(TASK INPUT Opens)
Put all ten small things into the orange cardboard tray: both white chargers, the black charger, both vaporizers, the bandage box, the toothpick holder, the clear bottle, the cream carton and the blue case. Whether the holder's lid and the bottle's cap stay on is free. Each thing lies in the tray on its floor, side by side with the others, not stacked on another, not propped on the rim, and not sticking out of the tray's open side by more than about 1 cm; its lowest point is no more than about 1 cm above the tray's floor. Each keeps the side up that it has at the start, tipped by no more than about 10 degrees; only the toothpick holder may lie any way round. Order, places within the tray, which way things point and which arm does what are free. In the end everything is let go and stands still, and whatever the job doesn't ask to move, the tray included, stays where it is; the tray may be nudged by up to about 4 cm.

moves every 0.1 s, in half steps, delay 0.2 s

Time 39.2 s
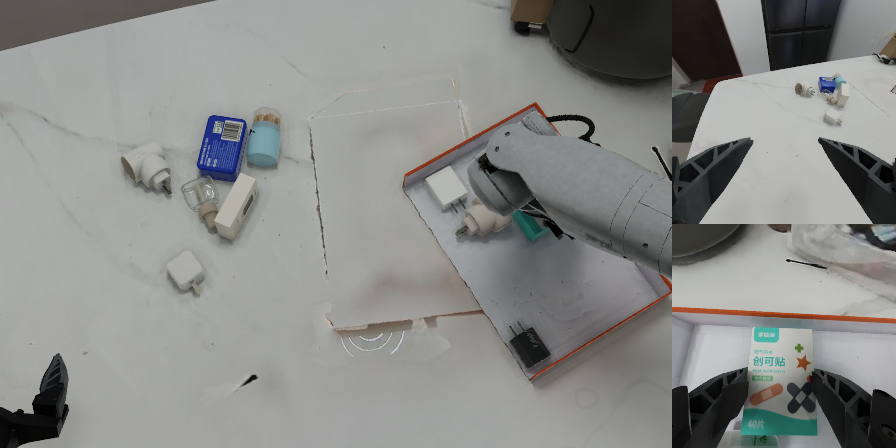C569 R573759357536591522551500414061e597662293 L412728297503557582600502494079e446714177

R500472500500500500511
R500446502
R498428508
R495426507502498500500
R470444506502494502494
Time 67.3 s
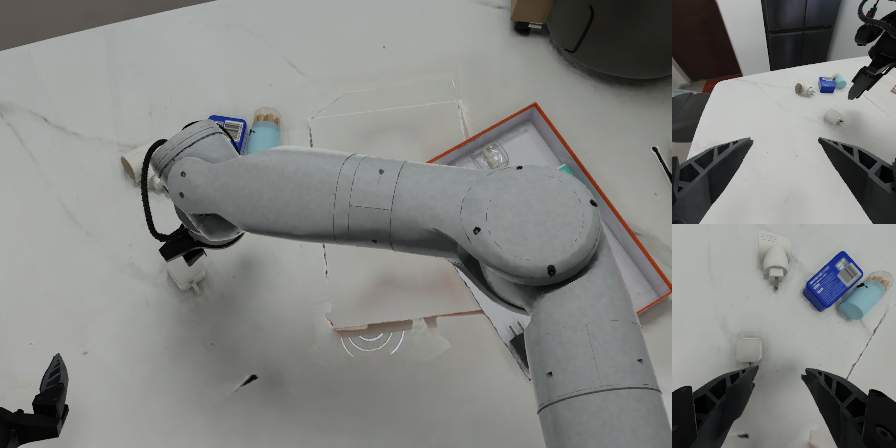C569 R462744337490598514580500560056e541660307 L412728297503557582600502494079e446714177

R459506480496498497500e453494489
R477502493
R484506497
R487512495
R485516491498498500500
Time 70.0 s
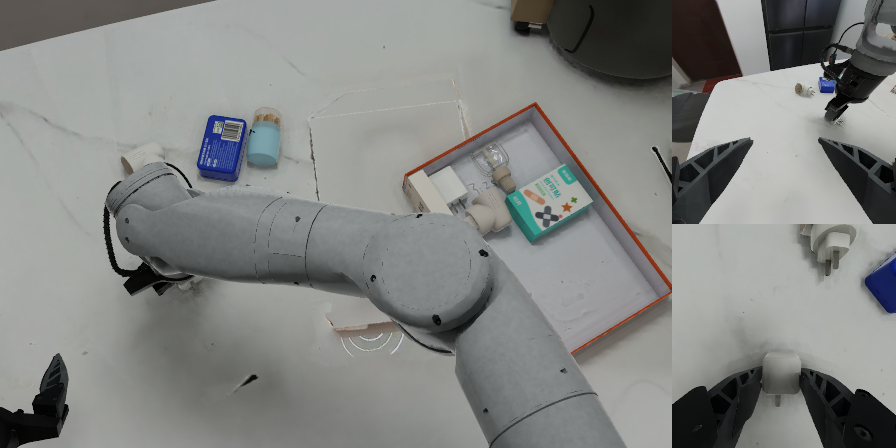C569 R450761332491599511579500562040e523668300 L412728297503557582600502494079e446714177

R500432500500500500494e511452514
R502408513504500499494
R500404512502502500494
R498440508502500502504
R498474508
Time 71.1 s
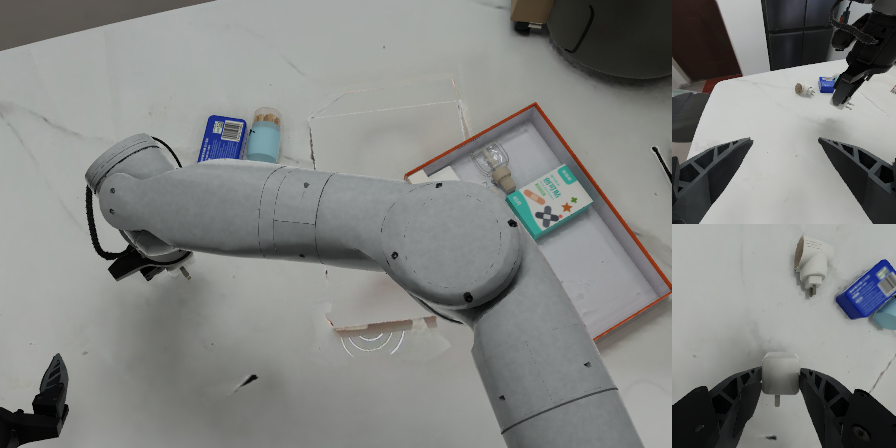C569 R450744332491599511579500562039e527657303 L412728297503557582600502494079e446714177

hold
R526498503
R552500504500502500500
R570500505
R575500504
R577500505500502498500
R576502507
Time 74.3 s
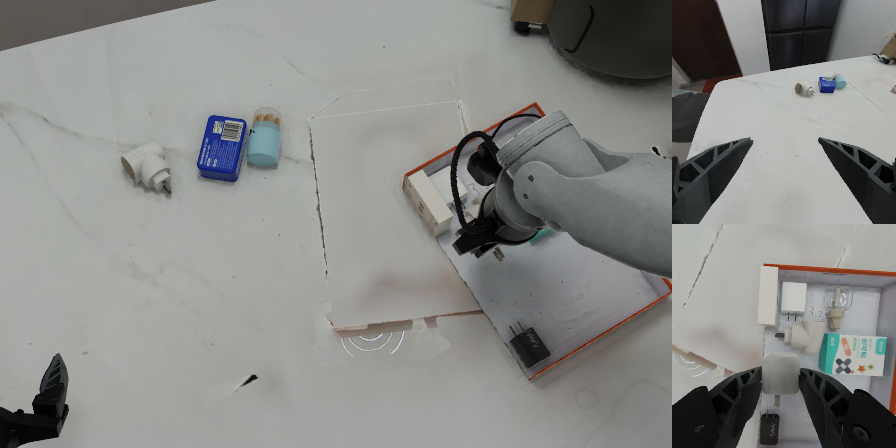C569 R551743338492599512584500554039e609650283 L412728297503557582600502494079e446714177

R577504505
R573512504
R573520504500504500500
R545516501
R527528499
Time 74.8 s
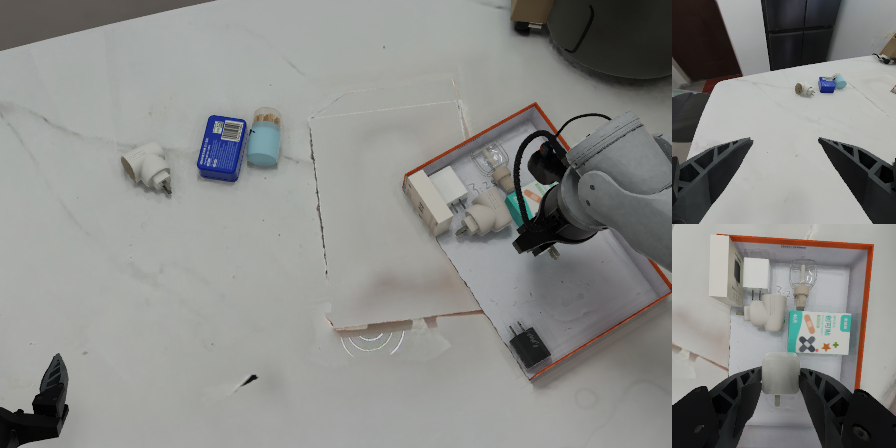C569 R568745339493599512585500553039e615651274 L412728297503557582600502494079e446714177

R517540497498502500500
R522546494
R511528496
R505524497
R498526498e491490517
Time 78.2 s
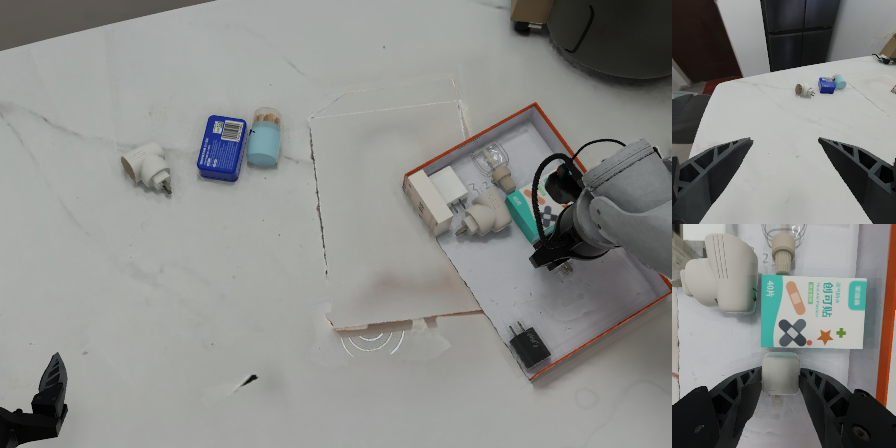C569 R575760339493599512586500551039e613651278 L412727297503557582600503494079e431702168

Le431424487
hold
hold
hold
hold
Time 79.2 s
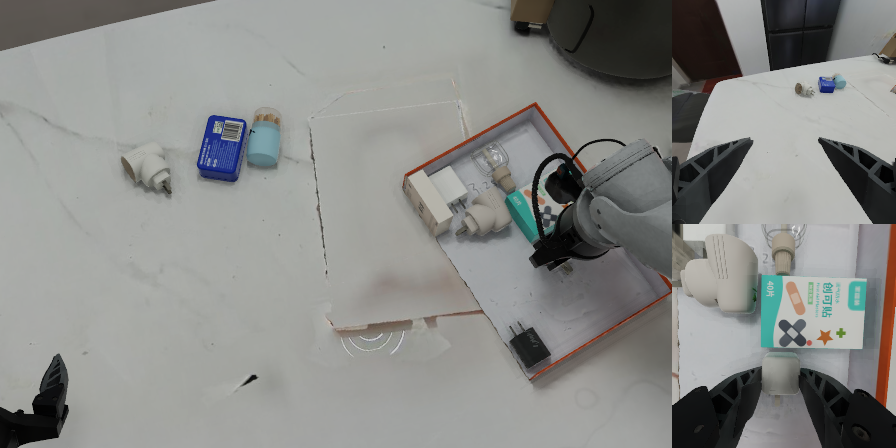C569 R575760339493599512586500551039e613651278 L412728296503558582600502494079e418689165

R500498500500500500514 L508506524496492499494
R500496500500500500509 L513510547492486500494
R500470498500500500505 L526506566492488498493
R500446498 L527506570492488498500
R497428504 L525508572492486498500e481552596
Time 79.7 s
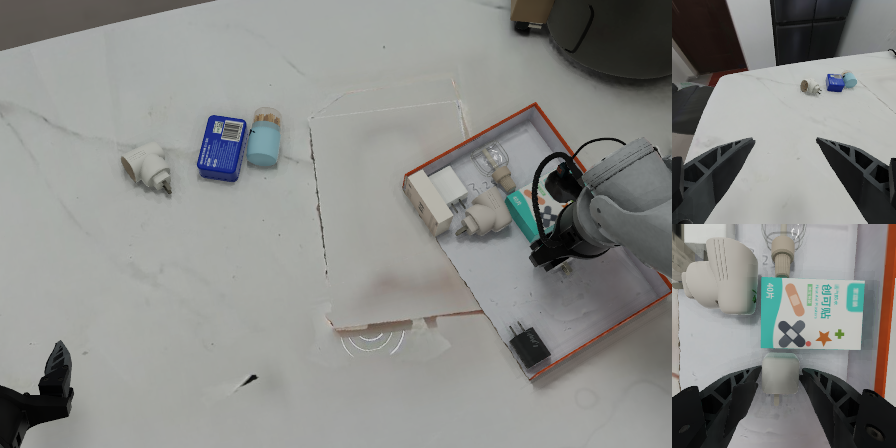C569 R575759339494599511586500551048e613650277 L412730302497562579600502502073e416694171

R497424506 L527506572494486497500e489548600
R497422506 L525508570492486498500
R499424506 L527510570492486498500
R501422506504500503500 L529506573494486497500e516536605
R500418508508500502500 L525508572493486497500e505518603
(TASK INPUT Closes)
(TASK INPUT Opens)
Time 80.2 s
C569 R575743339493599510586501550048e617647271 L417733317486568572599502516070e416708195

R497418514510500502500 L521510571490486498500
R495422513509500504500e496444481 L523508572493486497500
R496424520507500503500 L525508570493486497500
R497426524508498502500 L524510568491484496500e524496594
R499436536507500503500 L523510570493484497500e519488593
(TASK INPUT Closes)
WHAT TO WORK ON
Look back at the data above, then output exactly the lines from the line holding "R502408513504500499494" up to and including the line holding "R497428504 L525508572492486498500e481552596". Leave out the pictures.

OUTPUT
R502408513504500499494
R500404512502502500494
R498440508502500502504
R498474508
Time 71.1 s
C569 R450744332491599511579500562039e527657303 L412728297503557582600502494079e446714177

hold
R526498503
R552500504500502500500
R570500505
R575500504
R577500505500502498500
R576502507
Time 74.3 s
C569 R551743338492599512584500554039e609650283 L412728297503557582600502494079e446714177

R577504505
R573512504
R573520504500504500500
R545516501
R527528499
Time 74.8 s
C569 R568745339493599512585500553039e615651274 L412728297503557582600502494079e446714177

R517540497498502500500
R522546494
R511528496
R505524497
R498526498e491490517
Time 78.2 s
C569 R575760339493599512586500551039e613651278 L412727297503557582600503494079e431702168

Le431424487
hold
hold
hold
hold
Time 79.2 s
C569 R575760339493599512586500551039e613651278 L412728296503558582600502494079e418689165

R500498500500500500514 L508506524496492499494
R500496500500500500509 L513510547492486500494
R500470498500500500505 L526506566492488498493
R500446498 L527506570492488498500
R497428504 L525508572492486498500e481552596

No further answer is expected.